In statistics, a population is a large set of values. For example, if we are interested in intelligence in all adult women, the population is the set of all values of the variable intelligence in all adult women.

In psychology we pay a lot of attention to populations of people. This is understandable because our subject matter is people's behavior and subjective experiences. Thus, we want to find causal models that apply to the population of all humans. However, sometimes we want to compare groups of humans with different characteristics. For example, a causal model that applies to human males, may not be adequate for human females. Or, a causal model may apply to adults, and a different one must be developed for children. Or, a different model might be needed for different cultures.

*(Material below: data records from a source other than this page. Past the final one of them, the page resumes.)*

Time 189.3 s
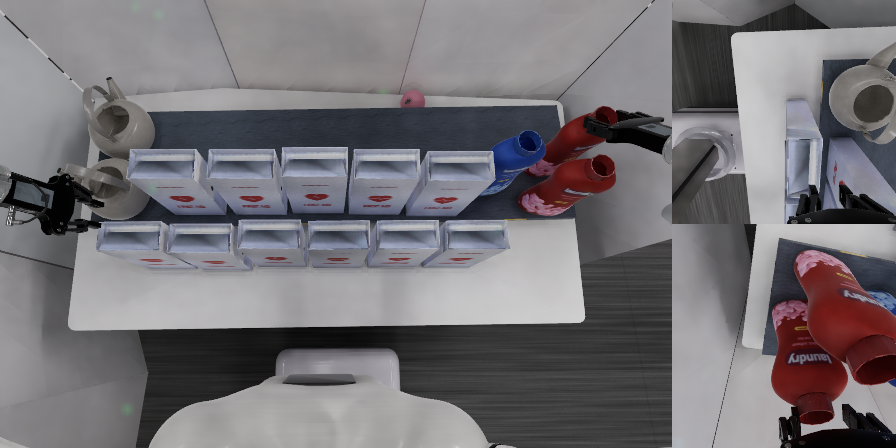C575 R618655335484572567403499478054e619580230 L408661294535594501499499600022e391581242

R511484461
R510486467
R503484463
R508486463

It could also be the case that we are interested in specific populations. For example, all people with depression, all university students, all lawyers, all athletes. I must not forget that psychology is not only about humans: psychologists investigate psychological processes in animals and also in artificial systems.

Given that objects are not our subject matter we do not pay as much attention as we do to people. However, determining to which population of objects a human behavior applies to is a very important part of the research endeavor. Consider, for example, researchers who are investigating how fast humans read words. Their object population of interest is all words. However, when we try to develop a causal model of this phenomenon we may find that the model only applies to how fast people read familiar words, unfamiliar words may require the development of a different causal model.

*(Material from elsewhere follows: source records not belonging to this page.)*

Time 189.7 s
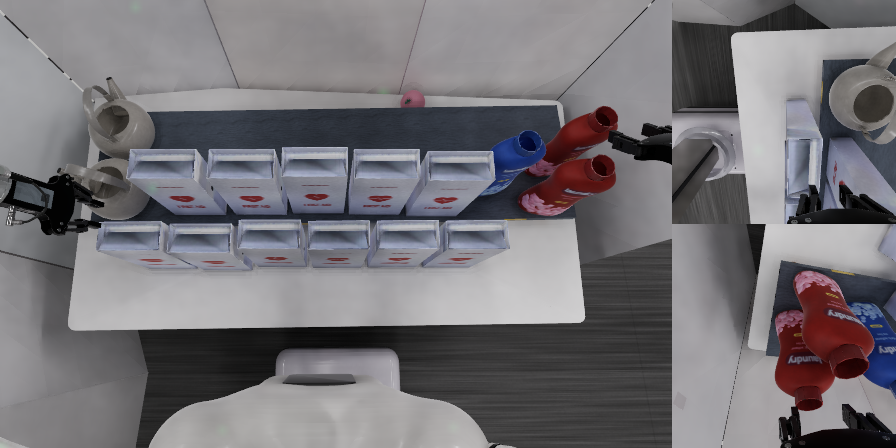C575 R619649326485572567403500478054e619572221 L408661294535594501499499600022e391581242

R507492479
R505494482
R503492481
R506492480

Another important type of population is the situation. And I am using the term situation in a very broad sense. I am referring to different aspects of situations such as time, space, positions, goals, behaviors, etc. Following the reading words example, we may be interested in whether our causal model applies to different times of the day (morning vs. afternoon), to different distances (50 cm from the screen, 1 m. from the screen), to different body positions (reading while seating vs. reading while standing), to different reading goals (reading for understanding vs. reading for memorising), to different behaviors (indicating whether a word is a noun or an adjective vs. indicating the number of letters a word has).

A researcher is investigating the role of vitamin C in general cognitive ability in children. The population of interest is:

General cognitive ability.

All Humans.

All children.

All types of vitamins.

## Strategy 4. Obtain representative samples

It is impossible for scientists to obtain measurements of all people interacting with all objects in all possible situations. Therefore, researchers obtain measurements in a subset of the populations. This subset is a **sample**.

Like in populations there is a meaning of sample in sciences and another meaning in statistics. In sciences a sample is a set of units of analysis that belongs to a population. In statistics a sample is a set of values obtained from a population of values. For example, if we are interested in measuring anxiety in humans we obtain a sample of people from the population of all humans, and by measurement, we obtain a sample of values of anxiety.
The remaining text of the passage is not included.